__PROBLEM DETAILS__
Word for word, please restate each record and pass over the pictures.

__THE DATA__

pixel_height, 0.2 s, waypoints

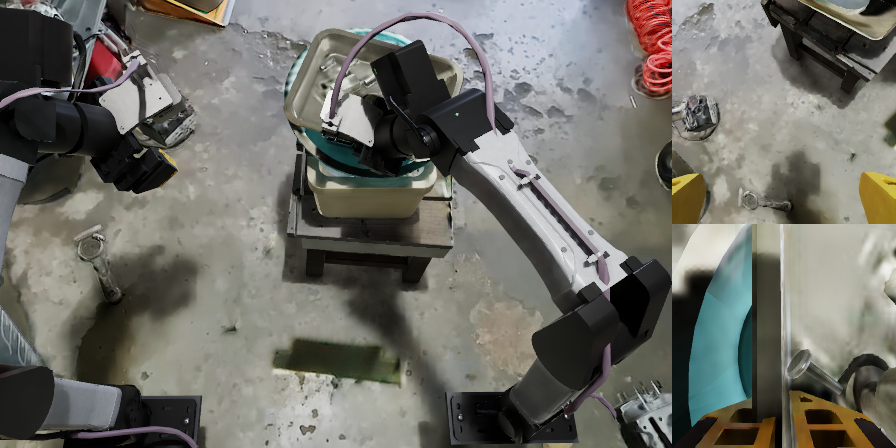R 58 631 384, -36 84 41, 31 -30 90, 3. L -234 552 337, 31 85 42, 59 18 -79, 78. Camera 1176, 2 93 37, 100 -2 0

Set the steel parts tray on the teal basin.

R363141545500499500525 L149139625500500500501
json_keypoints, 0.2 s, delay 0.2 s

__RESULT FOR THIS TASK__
pixel_height, 0.2 s, waypoints

R 58 631 384, -36 84 41, 31 -30 90, 3. L -234 552 337, 31 85 42, 59 18 -79, 78. Camera 1176, 2 93 37, 100 -2 0

Set the steel parts tray on the teal basin.

R363141545500499500525 L149139625500500500501
json_keypoints, 0.2 s, delay 0.2 s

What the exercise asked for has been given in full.